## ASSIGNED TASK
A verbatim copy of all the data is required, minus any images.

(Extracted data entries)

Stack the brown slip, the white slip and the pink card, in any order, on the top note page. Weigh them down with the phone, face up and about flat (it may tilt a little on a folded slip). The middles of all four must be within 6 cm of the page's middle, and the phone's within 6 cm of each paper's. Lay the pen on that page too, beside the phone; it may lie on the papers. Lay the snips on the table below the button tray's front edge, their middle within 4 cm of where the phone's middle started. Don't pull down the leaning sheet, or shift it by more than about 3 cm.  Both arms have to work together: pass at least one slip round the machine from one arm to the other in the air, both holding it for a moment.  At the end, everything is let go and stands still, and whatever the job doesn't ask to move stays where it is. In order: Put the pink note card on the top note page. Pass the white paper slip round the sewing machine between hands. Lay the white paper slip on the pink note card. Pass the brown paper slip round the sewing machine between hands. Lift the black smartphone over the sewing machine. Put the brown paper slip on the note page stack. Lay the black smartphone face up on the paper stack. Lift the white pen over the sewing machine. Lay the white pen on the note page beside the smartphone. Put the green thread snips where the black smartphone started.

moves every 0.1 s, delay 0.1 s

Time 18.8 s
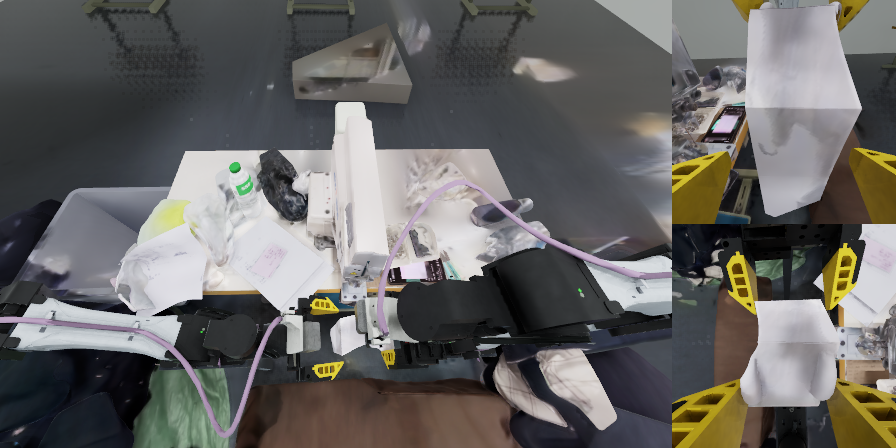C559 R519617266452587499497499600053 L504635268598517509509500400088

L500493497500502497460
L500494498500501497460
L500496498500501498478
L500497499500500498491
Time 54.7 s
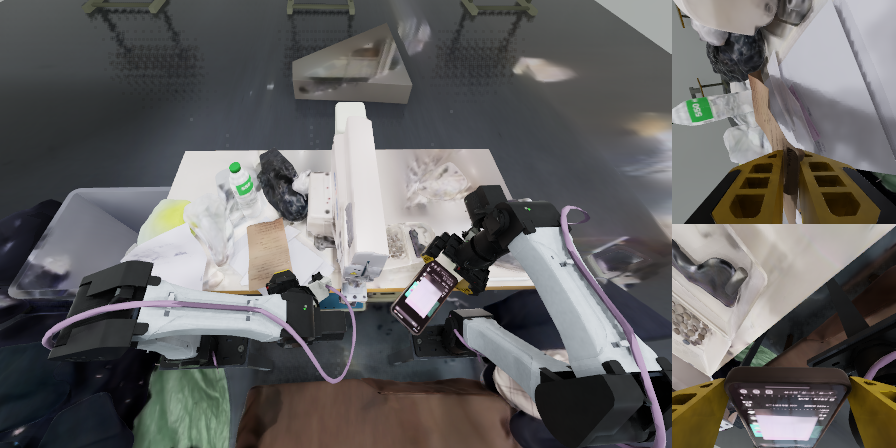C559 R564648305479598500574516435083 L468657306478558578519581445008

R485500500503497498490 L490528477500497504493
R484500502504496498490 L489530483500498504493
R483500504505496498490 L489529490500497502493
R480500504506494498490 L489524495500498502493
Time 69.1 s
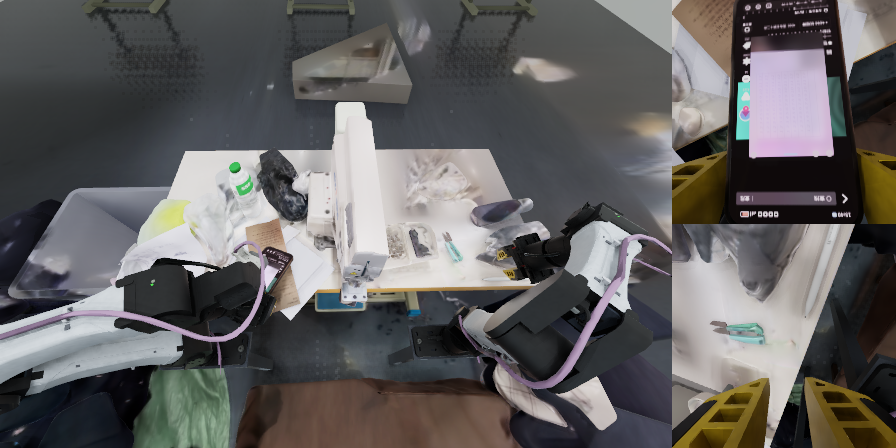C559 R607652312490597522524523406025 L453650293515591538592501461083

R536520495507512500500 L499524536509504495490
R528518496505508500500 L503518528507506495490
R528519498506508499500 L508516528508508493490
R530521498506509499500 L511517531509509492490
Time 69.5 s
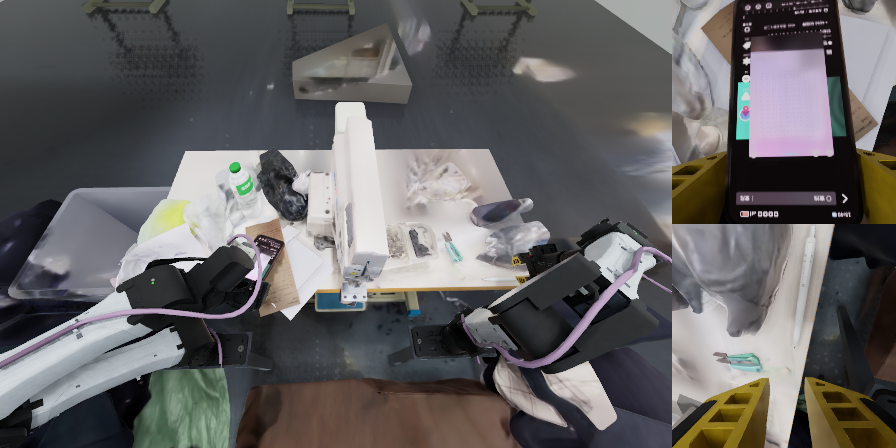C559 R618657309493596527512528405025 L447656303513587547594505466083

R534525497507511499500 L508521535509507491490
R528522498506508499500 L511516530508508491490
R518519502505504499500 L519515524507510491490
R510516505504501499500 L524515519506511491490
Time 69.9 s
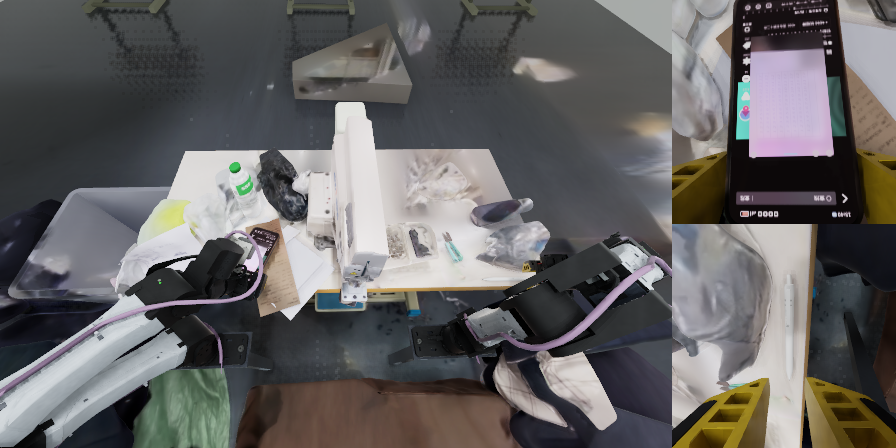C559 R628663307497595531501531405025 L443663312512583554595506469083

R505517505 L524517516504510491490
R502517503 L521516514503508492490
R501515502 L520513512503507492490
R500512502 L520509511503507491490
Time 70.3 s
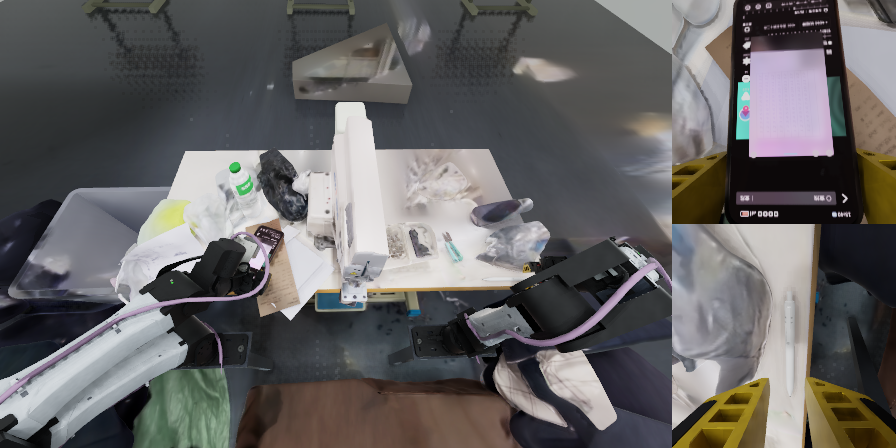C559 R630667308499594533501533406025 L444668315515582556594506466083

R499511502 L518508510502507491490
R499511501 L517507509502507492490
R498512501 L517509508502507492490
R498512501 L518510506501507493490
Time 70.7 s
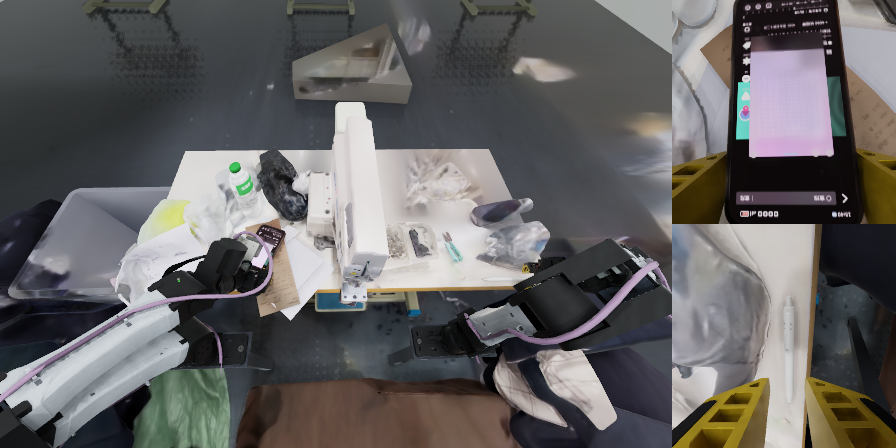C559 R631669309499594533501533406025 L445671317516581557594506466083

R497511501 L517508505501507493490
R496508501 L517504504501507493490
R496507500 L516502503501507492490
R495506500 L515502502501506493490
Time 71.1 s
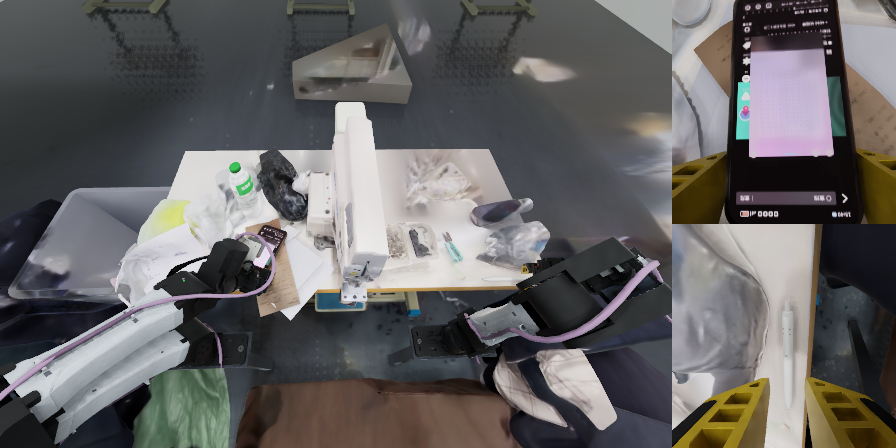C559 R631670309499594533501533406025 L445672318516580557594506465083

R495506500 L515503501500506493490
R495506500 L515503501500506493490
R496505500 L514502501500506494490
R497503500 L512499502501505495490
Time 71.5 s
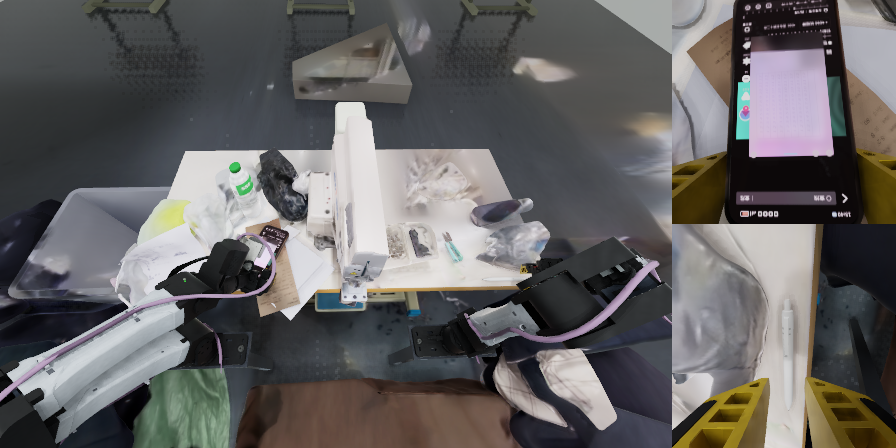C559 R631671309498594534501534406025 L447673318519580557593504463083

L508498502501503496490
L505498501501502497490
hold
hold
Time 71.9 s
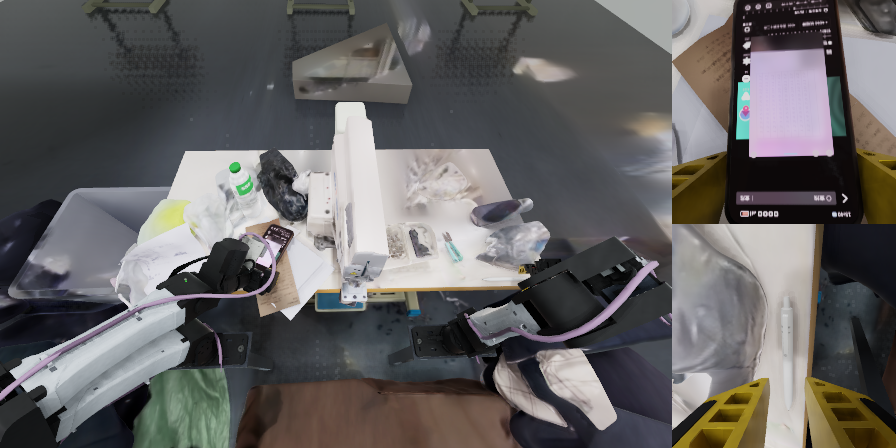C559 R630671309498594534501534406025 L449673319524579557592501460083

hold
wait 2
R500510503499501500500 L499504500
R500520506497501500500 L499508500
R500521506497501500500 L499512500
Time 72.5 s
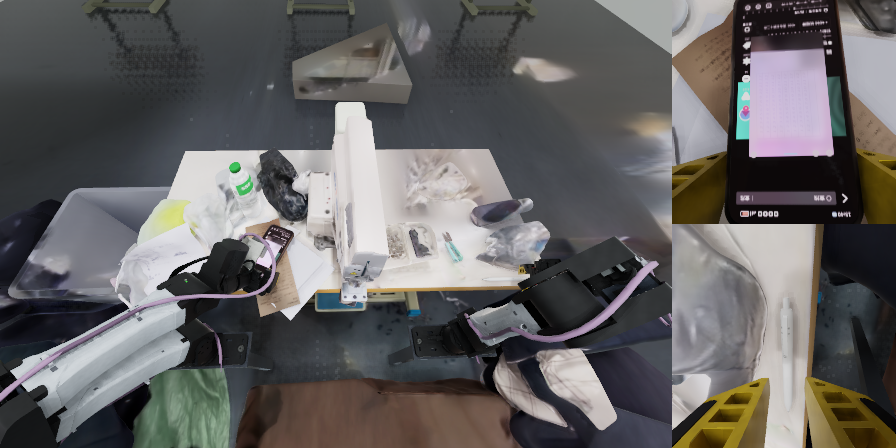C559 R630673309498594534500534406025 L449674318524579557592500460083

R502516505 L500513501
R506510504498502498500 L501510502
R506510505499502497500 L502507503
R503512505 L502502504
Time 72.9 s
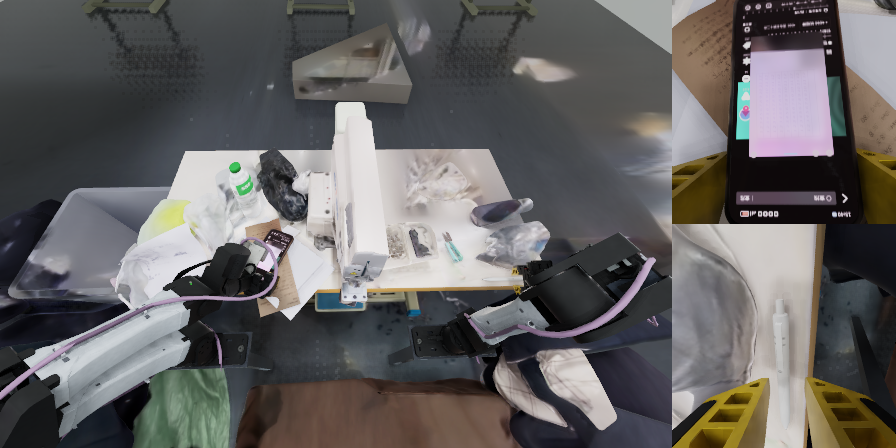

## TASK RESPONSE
Stack the brown slip, the white slip and the pink card, in any order, on the top note page. Weigh them down with the phone, face up and about flat (it may tilt a little on a folded slip). The middles of all four must be within 6 cm of the page's middle, and the phone's within 6 cm of each paper's. Lay the pen on that page too, beside the phone; it may lie on the papers. Lay the snips on the table below the button tray's front edge, their middle within 4 cm of where the phone's middle started. Don't pull down the leaning sheet, or shift it by more than about 3 cm.  Both arms have to work together: pass at least one slip round the machine from one arm to the other in the air, both holding it for a moment.  At the end, everything is let go and stands still, and whatever the job doesn't ask to move stays where it is. In order: Put the pink note card on the top note page. Pass the white paper slip round the sewing machine between hands. Lay the white paper slip on the pink note card. Pass the brown paper slip round the sewing machine between hands. Lift the black smartphone over the sewing machine. Put the brown paper slip on the note page stack. Lay the black smartphone face up on the paper stack. Lift the white pen over the sewing machine. Lay the white pen on the note page beside the smartphone. Put the green thread snips where the black smartphone started.

moves every 0.1 s, delay 0.1 s

Time 18.8 s
C559 R519617266452587499497499600053 L504635268598517509509500400088

L500493497500502497460
L500494498500501497460
L500496498500501498478
L500497499500500498491
Time 54.7 s
C559 R564648305479598500574516435083 L468657306478558578519581445008

R485500500503497498490 L490528477500497504493
R484500502504496498490 L489530483500498504493
R483500504505496498490 L489529490500497502493
R480500504506494498490 L489524495500498502493
Time 69.1 s
C559 R607652312490597522524523406025 L453650293515591538592501461083

R536520495507512500500 L499524536509504495490
R528518496505508500500 L503518528507506495490
R528519498506508499500 L508516528508508493490
R530521498506509499500 L511517531509509492490
Time 69.5 s
C559 R618657309493596527512528405025 L447656303513587547594505466083

R534525497507511499500 L508521535509507491490
R528522498506508499500 L511516530508508491490
R518519502505504499500 L519515524507510491490
R510516505504501499500 L524515519506511491490
Time 69.9 s
C559 R628663307497595531501531405025 L443663312512583554595506469083

R505517505 L524517516504510491490
R502517503 L521516514503508492490
R501515502 L520513512503507492490
R500512502 L520509511503507491490
Time 70.3 s
C559 R630667308499594533501533406025 L444668315515582556594506466083

R499511502 L518508510502507491490
R499511501 L517507509502507492490
R498512501 L517509508502507492490
R498512501 L518510506501507493490
Time 70.7 s
C559 R631669309499594533501533406025 L445671317516581557594506466083

R497511501 L517508505501507493490
R496508501 L517504504501507493490
R496507500 L516502503501507492490
R495506500 L515502502501506493490
Time 71.1 s
C559 R631670309499594533501533406025 L445672318516580557594506465083

R495506500 L515503501500506493490
R495506500 L515503501500506493490
R496505500 L514502501500506494490
R497503500 L512499502501505495490
Time 71.5 s
C559 R631671309498594534501534406025 L447673318519580557593504463083

L508498502501503496490
L505498501501502497490
hold
hold
Time 71.9 s
C559 R630671309498594534501534406025 L449673319524579557592501460083

hold
wait 2
R500510503499501500500 L499504500
R500520506497501500500 L499508500
R500521506497501500500 L499512500
Time 72.5 s
C559 R630673309498594534500534406025 L449674318524579557592500460083

R502516505 L500513501
R506510504498502498500 L501510502
R506510505499502497500 L502507503
R503512505 L502502504
Time 72.9 s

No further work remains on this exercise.